I am relatively new to Stan and have some difficulties dealing with the following situation. I have a block covariance matrix where each block has a different size (sizes are known). I want to formulate the model in terms of Cholesky factors of the correlation matrix. In principle, I could declare the corresponding Cholesky factor and scale vector for each block manually in the parameters block, but there are in the order of 25 blocks and so this would be quite tedious. Furthermore, if new data become available in the future the number of blocks and their size will likely change and so I would prefer not to have to re-declare all variables again. If all blocks were the same size, then I could simply declare an array of matrices, but that’s not the case.
Initially I thought of declaring a vector in the parameters block containing all the non-zero elements of the covariance matrix (for all blocks) and then place LKJ priors on the sub-matrices in the model block by means of a loop, something like the following:
parameters{
vector[npar] q; // npar is the total number of non-zero elements in the full covariance matrix
}
model {
for(i in 1:nblocks){
to_matrix(q[ks[i]:ke[i]],n[i],n[i]) ~ lkj_corr_cholesky(1);
// in the line above, 'ks' and 'ke' are vectors containing the first and last
// indices of the elements in 'q' corresponding to each block in the
// covariance matrix, whereas 'n' contains the number of rows (and columns) of each block. 'nblocks' is the number of blocks (~25).
}
}
Then, I would reassemble the full covariance matrix in the transformed parameters block. The code compiles ok but does not seem to work. So my question is, is there an elegant way to address this problem that does not involve declaring each sub-covariance matrix manually? Many thanks for any tips.

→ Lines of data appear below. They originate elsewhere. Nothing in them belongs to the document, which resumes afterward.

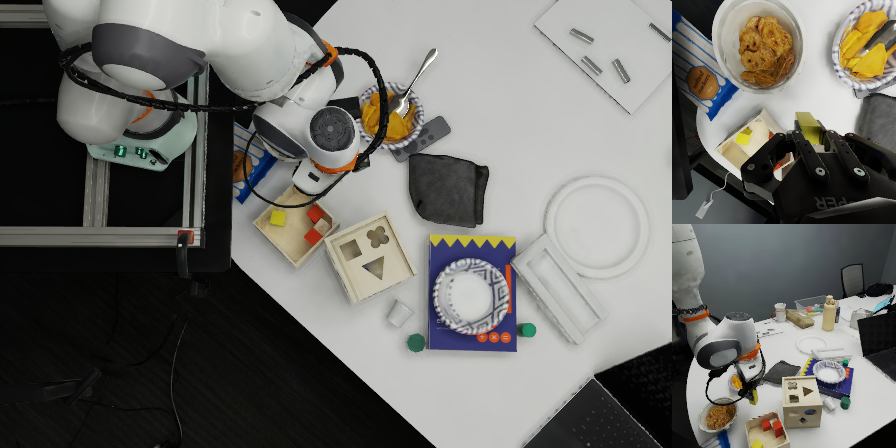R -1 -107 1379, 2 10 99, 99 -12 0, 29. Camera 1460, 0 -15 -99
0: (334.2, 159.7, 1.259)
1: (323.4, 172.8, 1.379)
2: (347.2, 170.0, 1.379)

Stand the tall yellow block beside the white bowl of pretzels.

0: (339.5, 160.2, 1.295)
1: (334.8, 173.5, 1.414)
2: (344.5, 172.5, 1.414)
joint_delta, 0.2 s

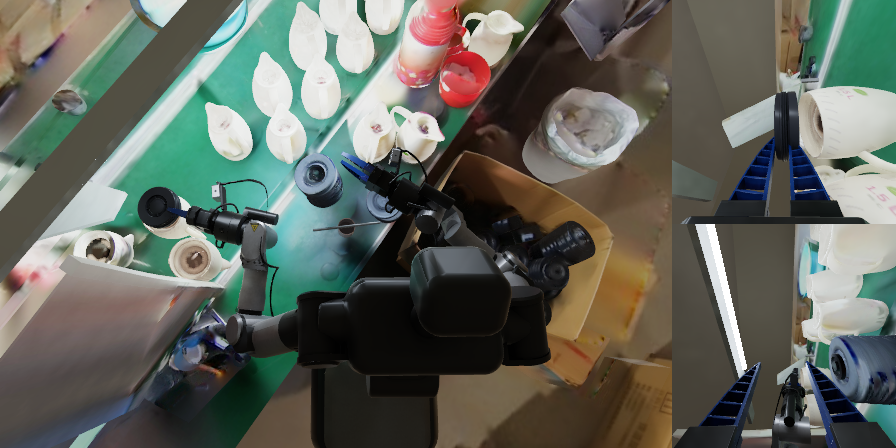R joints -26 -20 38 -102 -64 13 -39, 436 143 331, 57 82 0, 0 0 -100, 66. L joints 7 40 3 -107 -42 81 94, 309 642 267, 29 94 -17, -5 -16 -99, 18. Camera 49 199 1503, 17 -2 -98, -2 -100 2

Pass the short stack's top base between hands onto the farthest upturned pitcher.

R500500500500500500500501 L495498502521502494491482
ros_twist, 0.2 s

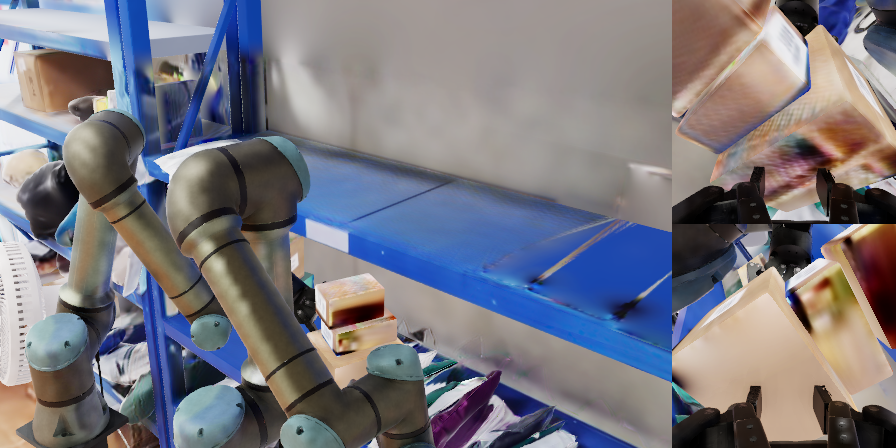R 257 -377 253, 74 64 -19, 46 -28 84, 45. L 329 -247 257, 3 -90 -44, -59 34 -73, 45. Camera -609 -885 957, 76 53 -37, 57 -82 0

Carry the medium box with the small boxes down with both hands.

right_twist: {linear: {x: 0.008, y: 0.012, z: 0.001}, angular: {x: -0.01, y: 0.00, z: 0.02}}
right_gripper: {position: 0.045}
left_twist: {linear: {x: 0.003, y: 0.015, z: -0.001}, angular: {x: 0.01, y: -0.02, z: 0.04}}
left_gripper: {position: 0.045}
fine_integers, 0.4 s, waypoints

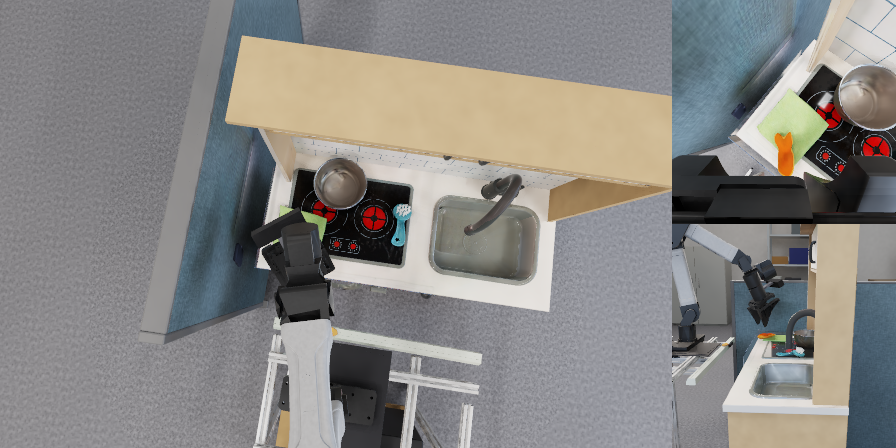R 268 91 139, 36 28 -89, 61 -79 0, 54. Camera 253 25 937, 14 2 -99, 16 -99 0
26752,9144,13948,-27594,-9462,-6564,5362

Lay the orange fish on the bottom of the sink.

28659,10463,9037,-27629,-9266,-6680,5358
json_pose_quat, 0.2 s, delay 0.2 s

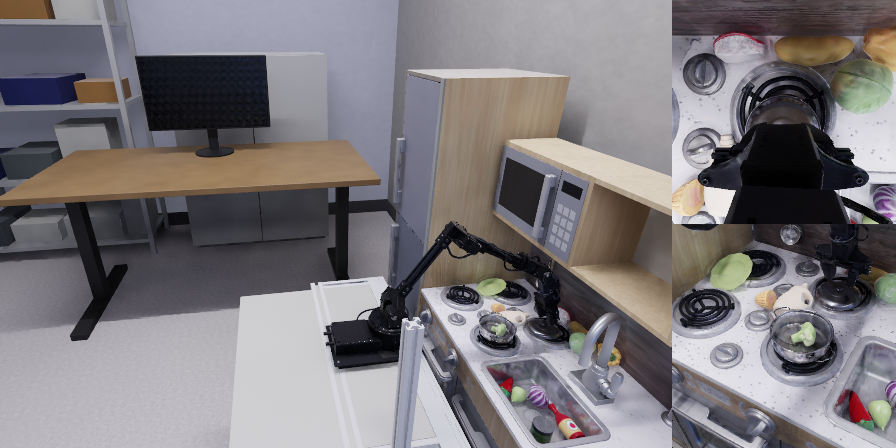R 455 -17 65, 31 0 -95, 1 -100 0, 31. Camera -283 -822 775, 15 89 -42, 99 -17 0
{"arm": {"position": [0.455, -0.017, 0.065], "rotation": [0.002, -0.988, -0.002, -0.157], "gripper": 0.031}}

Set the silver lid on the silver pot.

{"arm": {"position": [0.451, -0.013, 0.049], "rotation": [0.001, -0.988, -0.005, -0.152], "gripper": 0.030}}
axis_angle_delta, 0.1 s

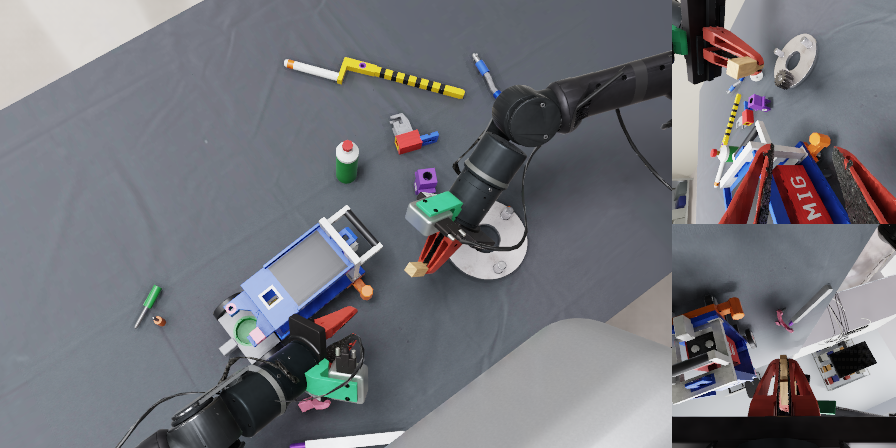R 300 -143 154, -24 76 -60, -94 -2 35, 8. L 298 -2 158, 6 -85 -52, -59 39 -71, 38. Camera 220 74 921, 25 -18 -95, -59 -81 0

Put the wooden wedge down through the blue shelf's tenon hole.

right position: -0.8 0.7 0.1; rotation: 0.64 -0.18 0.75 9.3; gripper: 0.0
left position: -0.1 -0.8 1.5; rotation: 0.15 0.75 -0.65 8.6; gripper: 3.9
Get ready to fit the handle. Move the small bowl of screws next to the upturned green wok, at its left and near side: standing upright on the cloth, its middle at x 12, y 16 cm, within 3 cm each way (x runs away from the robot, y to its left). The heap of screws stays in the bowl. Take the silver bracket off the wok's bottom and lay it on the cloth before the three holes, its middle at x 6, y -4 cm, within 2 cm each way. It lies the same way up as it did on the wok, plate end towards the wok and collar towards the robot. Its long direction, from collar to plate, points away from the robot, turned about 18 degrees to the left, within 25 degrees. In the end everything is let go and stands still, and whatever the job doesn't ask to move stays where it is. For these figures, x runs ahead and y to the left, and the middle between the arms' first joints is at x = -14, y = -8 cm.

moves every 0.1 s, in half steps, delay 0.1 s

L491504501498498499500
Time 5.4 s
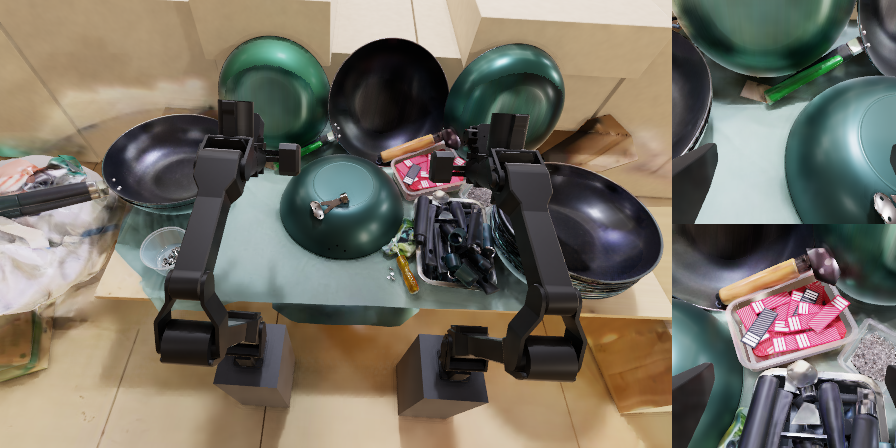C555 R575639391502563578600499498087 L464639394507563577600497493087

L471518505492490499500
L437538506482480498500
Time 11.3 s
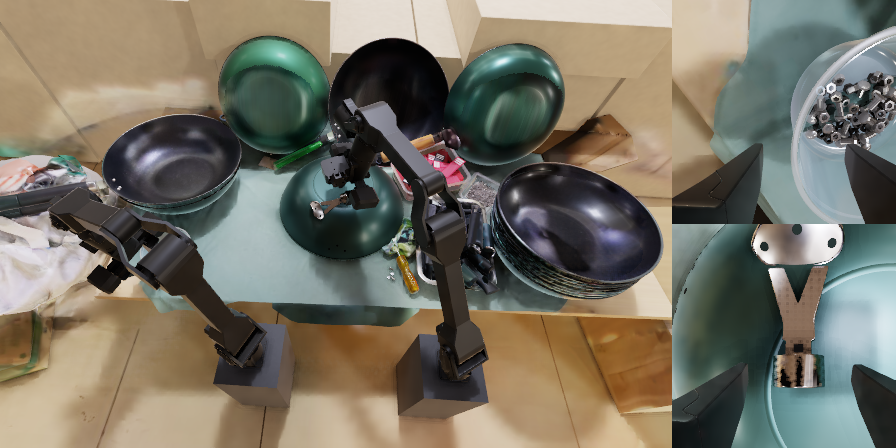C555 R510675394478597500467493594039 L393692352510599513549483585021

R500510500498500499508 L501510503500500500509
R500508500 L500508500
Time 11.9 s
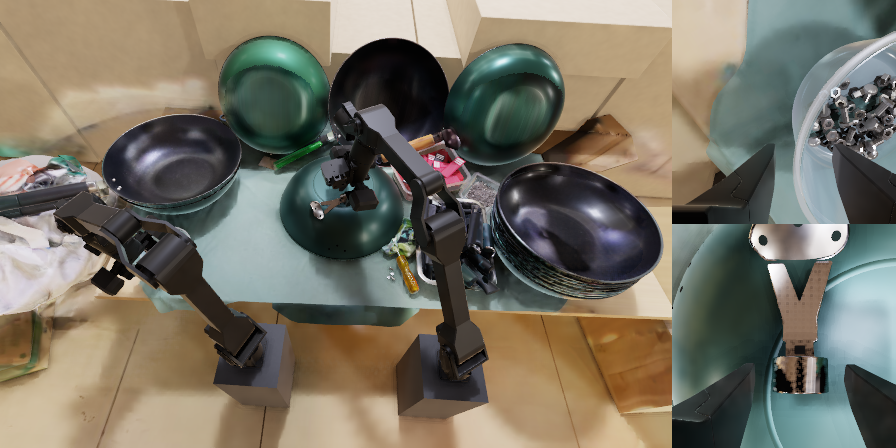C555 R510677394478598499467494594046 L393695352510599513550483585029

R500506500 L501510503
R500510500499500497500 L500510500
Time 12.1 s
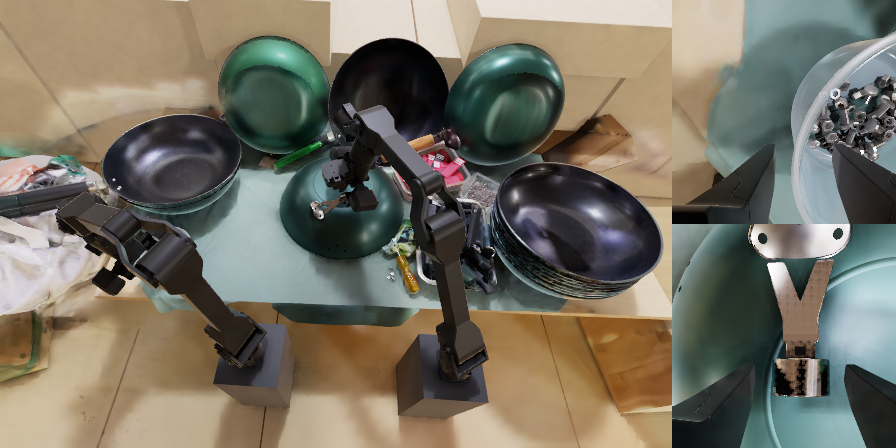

The index vectors ks and ke are set correctly. The code compiles ok, but upon running it throws an error stating that the “random variable is not lower triangular”. And indeed, if I print “to_matrix(q[ks[1]:ke[1]],n[1],n[1])” in the transformed parameters block, the output is a full matrix, which I fail to understand since I placed a lkj_corr_cholesky(1) prior on this matrix. Any hints on what I am doing wrong?
Ahh ok. I missed it the first time, but I think I know what’s going on. That’s helpful.
Yeah so the lkj_corr_cholesky(1.0) distribution is for matrices of the type cholesky_factor_corr[K] L;. This type represents correlation matrices that are Cholesky factored in to lower-triangular form.
What you have is just an ordinary matrix. So either you want to just use the regular lkj_corr() distribution on your matrices since they’re not lower-triangular, OR you should factorize your matrices using the Cholesky algorithm to make them lower-triangular. So you your choices are:
model {
for(i in 1:nblocks){
to_matrix(q[ks[i]:ke[i]],n[i],n[i]) ~ lkj_corr(1);
}
}
OR
model {
for(i in 1:nblocks){
cholesky_factor_corr[n[i]] L = cholesky_decompose(to_matrix(q[ks[i]:ke[i]],n[i],n[i]) );
L ~ lkj_corr_cholesky(1);
}
}
According the Stan manual, the second is preferred, but I’m not sure why. I’d imagine numerical issues of keeping the matrix symmetric. @bgoodri would know more.
Edit: Oh I forgot to mention, and maybe you already did this. But to_matrix() fills by columns first. So make sure your input in the q vector is correctly ordered for that and make sure it will lead to symmetric matrices. You can check this with a simple print("Matrix Values: ", to_matrix(q[ks[i]:ke[i]],n[i],n[i])) statement.